Why do some women have abortions later in pregnancy? Per the American Journal of Public Health on second trimester abortions (before viability), "Several studies indicate that the factors causing women to delay abortions until the second trimester include cost and access barriers, late detection of pregnancy, and difficulty deciding whether to continue the pregnancy." The later in the pregnancy, the higher the price, meaning that women -- especially women on Medicaid, who overwhelmingly cannot get coverage for abortions under the Hyde Amendment -- get trapped in a vicious cycle. At the same time, legal restrictions like the ones in Mississippi and Virginia, and their antecedents, have limited the number of providers who will perform abortions later in pregnancy: "These regulations cause physicians to change their clinical practices or reduce the maximum gestational age at which they perform abortions to avoid legal risks. Ambulatory surgical center requirements significantly increase abortion costs and reduce the availability of abortion services despite the lack of any evidence that using those facilities positively affects health outcomes. Both types of laws threaten to further reduce access to and quality of second-trimester abortion care."

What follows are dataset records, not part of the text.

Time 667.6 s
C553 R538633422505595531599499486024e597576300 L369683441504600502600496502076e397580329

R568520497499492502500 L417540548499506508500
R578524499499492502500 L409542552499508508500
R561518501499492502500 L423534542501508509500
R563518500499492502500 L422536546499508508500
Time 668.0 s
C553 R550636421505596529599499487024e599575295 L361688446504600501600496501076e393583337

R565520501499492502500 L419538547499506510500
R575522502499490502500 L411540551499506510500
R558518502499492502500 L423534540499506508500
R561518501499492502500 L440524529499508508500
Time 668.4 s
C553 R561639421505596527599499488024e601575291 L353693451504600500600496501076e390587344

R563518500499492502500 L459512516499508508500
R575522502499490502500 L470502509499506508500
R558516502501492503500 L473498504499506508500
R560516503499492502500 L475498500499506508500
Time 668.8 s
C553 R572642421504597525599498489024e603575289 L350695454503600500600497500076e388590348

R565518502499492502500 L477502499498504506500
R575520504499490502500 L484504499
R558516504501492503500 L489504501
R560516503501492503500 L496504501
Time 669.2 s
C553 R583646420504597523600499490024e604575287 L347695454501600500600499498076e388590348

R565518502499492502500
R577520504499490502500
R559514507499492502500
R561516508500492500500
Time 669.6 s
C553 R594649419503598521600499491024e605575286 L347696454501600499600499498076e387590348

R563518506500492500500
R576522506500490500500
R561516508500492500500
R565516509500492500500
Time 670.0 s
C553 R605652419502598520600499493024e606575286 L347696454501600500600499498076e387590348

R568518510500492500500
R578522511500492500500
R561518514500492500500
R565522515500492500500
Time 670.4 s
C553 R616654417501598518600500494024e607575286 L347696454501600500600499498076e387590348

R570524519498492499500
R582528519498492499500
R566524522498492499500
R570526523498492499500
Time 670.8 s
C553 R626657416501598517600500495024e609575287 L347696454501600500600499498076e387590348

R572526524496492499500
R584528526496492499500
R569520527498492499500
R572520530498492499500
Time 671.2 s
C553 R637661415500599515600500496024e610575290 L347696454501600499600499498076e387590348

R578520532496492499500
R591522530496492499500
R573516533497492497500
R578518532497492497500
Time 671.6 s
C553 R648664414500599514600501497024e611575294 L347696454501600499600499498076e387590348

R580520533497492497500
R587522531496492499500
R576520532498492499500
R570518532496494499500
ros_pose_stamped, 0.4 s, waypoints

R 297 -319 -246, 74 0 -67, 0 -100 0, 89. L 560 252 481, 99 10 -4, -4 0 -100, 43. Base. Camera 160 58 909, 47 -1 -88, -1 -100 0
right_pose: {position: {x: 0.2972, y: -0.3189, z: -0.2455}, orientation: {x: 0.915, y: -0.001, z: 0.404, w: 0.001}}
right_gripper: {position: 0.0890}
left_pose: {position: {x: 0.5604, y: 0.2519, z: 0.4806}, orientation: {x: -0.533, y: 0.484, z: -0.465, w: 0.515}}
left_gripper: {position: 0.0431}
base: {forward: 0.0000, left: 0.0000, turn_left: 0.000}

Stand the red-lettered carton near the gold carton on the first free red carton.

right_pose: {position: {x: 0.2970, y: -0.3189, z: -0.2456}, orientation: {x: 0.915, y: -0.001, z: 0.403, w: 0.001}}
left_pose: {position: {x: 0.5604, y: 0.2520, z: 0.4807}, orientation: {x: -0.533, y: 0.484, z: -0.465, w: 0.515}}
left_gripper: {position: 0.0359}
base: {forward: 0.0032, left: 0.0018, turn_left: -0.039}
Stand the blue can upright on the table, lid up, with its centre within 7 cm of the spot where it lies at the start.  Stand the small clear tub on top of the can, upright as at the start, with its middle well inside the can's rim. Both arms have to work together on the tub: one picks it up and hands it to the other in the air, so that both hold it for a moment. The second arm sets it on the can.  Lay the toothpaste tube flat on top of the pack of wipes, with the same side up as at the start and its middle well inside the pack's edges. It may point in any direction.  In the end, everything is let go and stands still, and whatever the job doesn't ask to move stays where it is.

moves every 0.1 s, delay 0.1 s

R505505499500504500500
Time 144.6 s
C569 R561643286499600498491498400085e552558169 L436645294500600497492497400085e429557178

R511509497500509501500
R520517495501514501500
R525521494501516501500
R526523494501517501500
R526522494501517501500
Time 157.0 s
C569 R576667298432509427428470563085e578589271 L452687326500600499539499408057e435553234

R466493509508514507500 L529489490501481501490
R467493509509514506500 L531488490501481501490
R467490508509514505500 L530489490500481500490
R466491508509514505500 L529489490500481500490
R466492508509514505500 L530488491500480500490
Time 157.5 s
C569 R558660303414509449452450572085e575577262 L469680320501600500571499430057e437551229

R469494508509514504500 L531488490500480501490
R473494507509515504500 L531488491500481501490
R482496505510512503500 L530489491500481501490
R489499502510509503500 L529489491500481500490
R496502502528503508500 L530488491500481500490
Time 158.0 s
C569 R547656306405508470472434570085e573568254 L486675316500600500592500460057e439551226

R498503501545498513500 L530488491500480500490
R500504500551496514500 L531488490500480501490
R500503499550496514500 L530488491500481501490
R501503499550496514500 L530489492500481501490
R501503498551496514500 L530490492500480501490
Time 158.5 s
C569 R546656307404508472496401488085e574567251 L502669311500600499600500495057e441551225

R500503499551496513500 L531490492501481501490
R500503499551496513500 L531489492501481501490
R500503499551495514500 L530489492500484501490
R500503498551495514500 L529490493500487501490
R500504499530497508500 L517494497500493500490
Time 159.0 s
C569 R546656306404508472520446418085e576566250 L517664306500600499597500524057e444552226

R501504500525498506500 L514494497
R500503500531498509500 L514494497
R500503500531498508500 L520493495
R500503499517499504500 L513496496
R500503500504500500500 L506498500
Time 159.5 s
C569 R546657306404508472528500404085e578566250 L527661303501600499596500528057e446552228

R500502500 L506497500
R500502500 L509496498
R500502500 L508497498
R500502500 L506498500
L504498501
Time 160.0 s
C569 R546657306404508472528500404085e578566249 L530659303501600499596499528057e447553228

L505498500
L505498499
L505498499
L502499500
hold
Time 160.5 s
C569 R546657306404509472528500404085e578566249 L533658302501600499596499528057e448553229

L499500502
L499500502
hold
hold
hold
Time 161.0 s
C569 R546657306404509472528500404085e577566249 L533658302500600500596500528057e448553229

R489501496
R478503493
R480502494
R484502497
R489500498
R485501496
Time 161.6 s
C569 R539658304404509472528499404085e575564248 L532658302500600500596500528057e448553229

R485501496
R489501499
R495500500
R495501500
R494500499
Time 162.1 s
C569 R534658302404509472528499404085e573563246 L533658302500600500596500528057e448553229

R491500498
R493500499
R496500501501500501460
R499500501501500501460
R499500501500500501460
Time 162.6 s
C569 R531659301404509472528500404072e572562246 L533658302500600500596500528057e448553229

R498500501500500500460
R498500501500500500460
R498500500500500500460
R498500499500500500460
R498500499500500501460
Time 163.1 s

Abortion, when conducted under safe and legal conditions, is an extremely safe procedure -- according to one recent study, the risk of death associated with childbirth is 14 times higher than associated with abortion. Meanwhile, the U.S. ranks 50th in the world for maternal mortality, and African-American women are 3.2 times more likely to die from pregnancy and childbirth-related complications, though I haven't seen much outrage on the right about that, either. Of course, the people who are claiming a media conspiracy over Gosnell aren't interested in talking about access to safe abortion or better healthcare outcomes for women. They just want all reproductive freedom curtailed.

But even banning abortion outright won't eliminate the Gosnells of the world.  The abortion rate is higher in countries where it's illegal, and around 47,000 women die every year from unsafe abortions in clinics that likely look a lot like Gosnell's. Apart from pro-choice advocates and feminist journalists, where's the outrage about those women's deaths?